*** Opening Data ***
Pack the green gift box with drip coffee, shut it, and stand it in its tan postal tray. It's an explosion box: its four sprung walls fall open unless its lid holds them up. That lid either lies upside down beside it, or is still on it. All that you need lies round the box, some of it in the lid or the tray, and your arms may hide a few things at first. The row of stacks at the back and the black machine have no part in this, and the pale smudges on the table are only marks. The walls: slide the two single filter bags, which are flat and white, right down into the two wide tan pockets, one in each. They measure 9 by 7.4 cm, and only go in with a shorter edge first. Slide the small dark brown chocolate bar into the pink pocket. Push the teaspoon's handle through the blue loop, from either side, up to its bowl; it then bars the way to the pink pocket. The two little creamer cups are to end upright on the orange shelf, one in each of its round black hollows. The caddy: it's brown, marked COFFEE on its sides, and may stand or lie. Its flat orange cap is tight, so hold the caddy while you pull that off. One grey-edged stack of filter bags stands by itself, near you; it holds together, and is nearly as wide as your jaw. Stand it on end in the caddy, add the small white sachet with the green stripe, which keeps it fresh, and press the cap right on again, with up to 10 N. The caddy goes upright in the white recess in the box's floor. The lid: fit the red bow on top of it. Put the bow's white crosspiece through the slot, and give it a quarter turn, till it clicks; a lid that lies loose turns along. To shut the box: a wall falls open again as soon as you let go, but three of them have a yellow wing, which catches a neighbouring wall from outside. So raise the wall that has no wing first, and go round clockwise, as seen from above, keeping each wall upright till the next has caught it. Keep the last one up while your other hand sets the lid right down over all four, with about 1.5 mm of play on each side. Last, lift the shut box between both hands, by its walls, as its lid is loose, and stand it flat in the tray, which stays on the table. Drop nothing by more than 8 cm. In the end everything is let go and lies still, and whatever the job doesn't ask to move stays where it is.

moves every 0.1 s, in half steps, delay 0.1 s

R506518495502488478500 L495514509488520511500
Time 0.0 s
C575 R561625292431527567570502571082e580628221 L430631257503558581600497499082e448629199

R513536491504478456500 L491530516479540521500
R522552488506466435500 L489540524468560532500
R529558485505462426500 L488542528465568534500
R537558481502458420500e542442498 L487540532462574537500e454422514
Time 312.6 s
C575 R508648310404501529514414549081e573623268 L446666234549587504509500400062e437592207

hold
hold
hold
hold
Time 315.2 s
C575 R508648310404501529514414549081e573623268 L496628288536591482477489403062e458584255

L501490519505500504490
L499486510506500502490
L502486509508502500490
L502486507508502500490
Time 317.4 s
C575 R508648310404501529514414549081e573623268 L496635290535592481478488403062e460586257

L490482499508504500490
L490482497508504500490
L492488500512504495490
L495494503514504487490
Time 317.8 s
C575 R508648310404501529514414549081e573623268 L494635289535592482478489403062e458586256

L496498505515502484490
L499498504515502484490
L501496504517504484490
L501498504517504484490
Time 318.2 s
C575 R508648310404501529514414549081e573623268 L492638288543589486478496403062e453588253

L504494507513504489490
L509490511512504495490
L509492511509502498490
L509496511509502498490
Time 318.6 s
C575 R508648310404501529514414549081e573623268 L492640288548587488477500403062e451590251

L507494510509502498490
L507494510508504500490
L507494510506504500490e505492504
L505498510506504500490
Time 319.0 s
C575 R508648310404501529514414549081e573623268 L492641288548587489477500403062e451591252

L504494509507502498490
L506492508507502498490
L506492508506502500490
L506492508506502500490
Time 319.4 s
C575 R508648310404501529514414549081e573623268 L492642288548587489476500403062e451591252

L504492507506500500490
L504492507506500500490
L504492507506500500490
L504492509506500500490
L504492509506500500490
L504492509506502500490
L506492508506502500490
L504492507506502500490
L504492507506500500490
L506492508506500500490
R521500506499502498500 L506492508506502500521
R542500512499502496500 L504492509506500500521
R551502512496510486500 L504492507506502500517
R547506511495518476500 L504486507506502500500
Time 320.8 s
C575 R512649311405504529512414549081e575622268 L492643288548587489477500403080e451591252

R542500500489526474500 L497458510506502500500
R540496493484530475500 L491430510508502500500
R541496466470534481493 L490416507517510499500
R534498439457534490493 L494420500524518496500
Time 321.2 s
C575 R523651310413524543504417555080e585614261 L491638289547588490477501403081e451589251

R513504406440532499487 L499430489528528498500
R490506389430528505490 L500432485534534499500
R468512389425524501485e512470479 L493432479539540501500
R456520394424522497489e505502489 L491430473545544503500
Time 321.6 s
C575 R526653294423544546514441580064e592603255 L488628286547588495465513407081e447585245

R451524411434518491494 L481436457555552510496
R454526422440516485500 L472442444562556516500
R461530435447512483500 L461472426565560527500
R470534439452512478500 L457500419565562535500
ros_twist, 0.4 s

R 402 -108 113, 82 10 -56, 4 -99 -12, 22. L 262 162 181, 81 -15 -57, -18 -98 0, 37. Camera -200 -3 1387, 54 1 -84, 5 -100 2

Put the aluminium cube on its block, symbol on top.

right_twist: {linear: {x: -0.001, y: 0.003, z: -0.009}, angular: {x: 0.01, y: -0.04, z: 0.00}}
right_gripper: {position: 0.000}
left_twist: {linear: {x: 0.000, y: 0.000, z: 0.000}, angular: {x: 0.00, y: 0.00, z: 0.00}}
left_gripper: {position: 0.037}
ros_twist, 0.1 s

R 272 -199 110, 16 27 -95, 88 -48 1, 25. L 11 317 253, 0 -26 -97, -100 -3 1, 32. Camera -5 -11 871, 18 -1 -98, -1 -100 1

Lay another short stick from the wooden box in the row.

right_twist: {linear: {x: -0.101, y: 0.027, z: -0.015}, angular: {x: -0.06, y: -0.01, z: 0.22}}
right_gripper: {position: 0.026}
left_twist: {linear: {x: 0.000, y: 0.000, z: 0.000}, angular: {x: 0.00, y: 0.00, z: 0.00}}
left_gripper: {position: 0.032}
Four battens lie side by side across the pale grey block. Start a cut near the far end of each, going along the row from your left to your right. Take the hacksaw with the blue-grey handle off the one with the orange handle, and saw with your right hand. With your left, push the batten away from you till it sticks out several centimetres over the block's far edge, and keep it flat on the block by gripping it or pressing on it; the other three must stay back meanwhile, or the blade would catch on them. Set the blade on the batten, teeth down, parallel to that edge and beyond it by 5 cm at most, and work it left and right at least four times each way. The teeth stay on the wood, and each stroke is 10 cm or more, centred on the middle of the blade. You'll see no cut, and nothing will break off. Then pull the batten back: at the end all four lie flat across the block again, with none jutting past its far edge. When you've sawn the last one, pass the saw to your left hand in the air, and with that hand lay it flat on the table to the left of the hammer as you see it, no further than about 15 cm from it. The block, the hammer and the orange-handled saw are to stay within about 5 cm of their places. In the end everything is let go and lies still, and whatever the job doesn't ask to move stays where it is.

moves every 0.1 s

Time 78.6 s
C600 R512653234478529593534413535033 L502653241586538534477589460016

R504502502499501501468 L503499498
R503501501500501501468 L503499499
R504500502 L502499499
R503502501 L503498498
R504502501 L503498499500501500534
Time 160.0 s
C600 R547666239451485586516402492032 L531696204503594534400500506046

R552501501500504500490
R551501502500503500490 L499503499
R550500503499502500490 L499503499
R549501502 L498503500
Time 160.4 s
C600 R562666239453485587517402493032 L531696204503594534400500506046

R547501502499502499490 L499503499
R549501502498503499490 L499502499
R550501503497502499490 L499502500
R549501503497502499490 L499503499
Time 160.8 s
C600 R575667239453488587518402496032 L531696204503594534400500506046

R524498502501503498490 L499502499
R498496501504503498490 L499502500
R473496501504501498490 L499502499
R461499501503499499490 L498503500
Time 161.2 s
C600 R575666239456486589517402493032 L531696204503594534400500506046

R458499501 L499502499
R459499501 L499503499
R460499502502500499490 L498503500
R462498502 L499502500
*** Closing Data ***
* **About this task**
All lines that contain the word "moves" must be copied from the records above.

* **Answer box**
moves every 0.1 s, in half steps, delay 0.1 s
moves every 0.1 s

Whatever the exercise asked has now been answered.